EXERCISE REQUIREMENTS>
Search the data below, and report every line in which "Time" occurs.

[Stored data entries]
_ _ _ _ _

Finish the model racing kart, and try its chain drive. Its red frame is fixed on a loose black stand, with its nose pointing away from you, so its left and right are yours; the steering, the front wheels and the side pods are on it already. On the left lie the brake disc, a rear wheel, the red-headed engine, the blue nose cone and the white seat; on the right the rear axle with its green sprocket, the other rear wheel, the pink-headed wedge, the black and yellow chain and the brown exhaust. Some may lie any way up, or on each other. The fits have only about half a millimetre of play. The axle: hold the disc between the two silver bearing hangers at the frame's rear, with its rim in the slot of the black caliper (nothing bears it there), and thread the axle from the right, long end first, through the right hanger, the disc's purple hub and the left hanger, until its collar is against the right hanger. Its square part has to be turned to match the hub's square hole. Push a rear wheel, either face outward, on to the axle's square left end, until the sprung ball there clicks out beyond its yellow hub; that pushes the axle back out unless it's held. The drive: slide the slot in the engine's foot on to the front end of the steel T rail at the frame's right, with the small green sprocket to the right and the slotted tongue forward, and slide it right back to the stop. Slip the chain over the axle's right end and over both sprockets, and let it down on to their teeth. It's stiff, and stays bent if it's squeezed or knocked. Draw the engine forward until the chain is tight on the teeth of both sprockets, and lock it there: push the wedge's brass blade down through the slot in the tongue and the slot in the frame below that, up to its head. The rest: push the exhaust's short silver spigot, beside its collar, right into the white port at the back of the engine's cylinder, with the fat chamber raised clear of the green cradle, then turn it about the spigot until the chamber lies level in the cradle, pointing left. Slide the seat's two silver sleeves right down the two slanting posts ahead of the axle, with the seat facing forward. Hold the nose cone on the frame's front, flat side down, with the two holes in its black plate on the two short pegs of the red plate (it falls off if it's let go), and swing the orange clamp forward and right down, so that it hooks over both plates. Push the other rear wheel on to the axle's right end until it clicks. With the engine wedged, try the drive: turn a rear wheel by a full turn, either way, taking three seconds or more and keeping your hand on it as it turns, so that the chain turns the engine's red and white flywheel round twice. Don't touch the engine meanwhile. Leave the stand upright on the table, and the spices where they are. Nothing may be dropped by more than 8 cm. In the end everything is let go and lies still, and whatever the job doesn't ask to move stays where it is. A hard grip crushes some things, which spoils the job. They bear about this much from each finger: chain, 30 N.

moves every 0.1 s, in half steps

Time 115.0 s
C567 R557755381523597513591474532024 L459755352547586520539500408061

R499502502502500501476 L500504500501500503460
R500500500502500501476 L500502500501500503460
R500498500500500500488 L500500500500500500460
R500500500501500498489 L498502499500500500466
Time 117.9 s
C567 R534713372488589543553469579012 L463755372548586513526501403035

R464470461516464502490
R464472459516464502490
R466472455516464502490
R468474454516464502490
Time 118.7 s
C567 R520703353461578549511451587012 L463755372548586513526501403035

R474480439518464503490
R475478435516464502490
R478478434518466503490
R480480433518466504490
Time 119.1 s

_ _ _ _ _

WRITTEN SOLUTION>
Time 115.0 s
Time 117.9 s
Time 118.7 s
Time 119.1 s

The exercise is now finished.